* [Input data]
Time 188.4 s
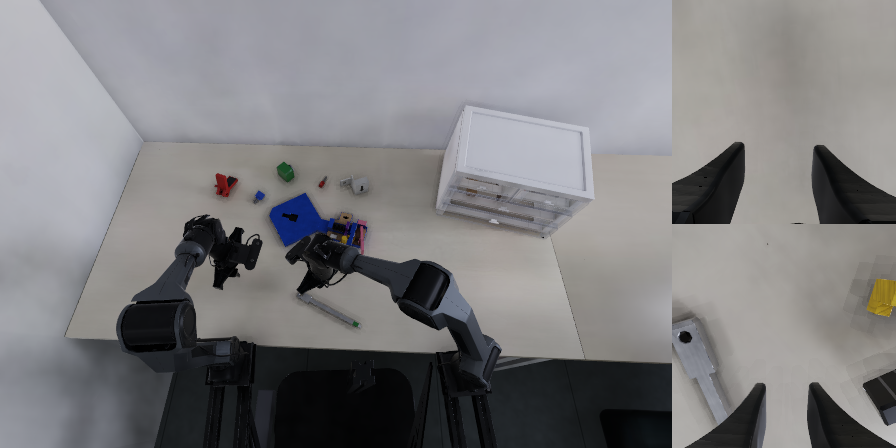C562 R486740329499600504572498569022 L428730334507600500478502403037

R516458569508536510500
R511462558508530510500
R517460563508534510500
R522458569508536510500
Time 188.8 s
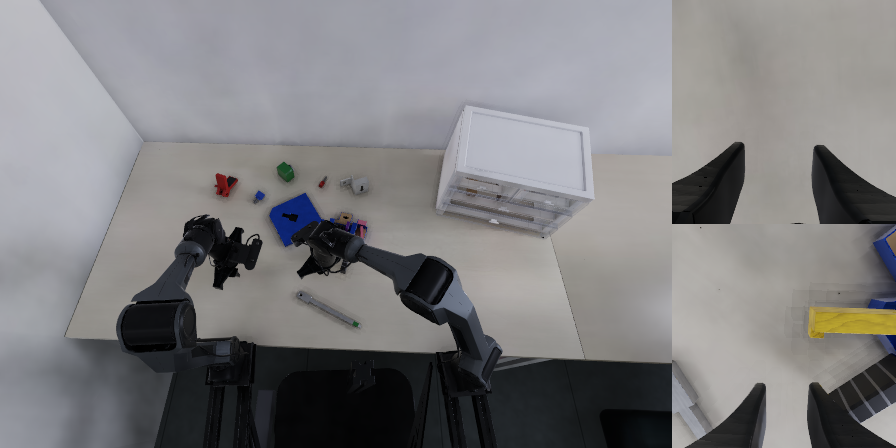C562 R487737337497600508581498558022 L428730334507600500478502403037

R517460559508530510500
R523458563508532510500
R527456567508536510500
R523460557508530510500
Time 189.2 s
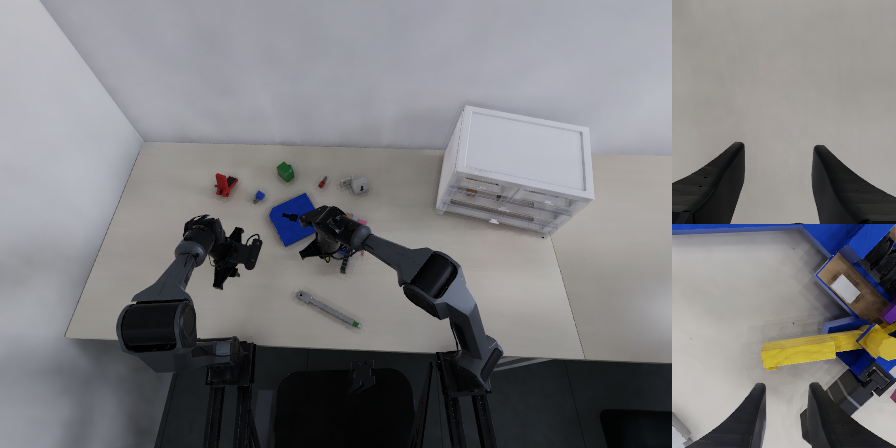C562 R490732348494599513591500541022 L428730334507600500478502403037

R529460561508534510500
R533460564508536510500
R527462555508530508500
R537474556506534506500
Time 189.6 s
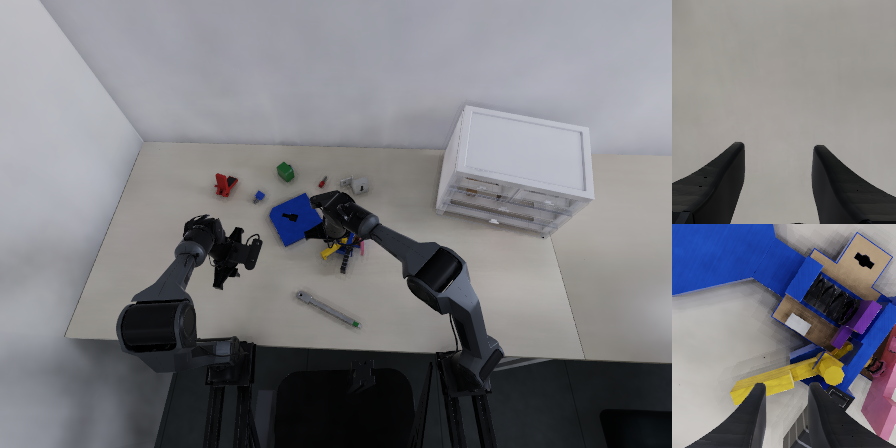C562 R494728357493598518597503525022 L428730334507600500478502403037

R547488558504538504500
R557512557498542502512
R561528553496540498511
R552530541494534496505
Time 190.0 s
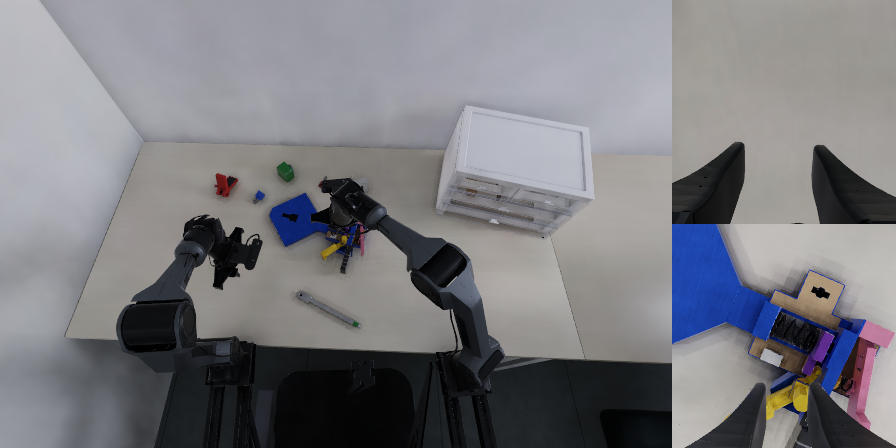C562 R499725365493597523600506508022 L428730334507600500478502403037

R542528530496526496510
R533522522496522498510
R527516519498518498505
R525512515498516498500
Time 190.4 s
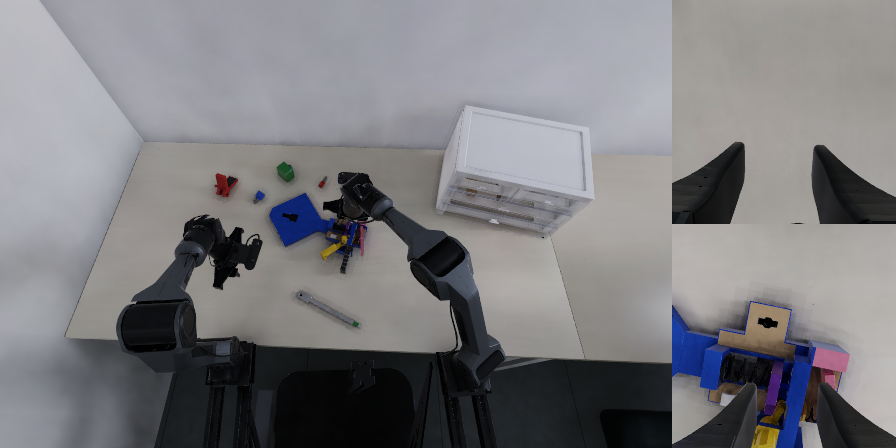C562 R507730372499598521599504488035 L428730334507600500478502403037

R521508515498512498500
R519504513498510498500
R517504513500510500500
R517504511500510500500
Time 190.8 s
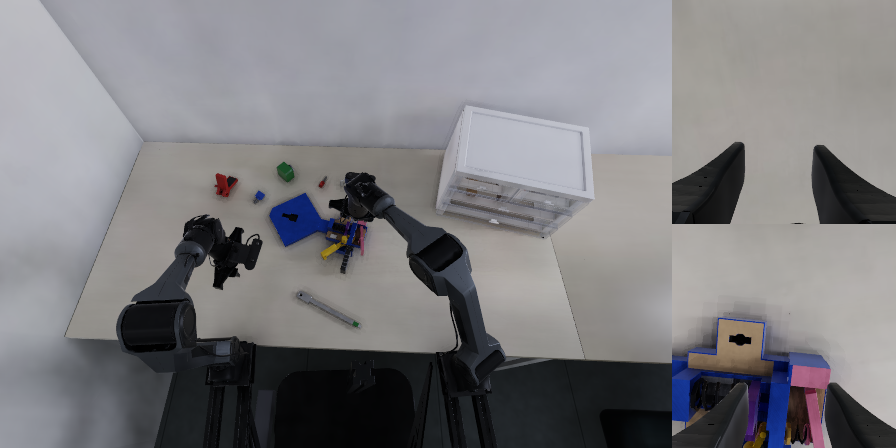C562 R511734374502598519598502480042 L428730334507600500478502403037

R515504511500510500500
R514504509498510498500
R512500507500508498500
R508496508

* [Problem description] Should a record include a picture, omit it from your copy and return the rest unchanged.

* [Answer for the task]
Time 188.4 s
C562 R486740329499600504572498569022 L428730334507600500478502403037

R516458569508536510500
R511462558508530510500
R517460563508534510500
R522458569508536510500
Time 188.8 s
C562 R487737337497600508581498558022 L428730334507600500478502403037

R517460559508530510500
R523458563508532510500
R527456567508536510500
R523460557508530510500
Time 189.2 s
C562 R490732348494599513591500541022 L428730334507600500478502403037

R529460561508534510500
R533460564508536510500
R527462555508530508500
R537474556506534506500
Time 189.6 s
C562 R494728357493598518597503525022 L428730334507600500478502403037

R547488558504538504500
R557512557498542502512
R561528553496540498511
R552530541494534496505
Time 190.0 s
C562 R499725365493597523600506508022 L428730334507600500478502403037

R542528530496526496510
R533522522496522498510
R527516519498518498505
R525512515498516498500
Time 190.4 s
C562 R507730372499598521599504488035 L428730334507600500478502403037

R521508515498512498500
R519504513498510498500
R517504513500510500500
R517504511500510500500
Time 190.8 s
C562 R511734374502598519598502480042 L428730334507600500478502403037

R515504511500510500500
R514504509498510498500
R512500507500508498500
R508496508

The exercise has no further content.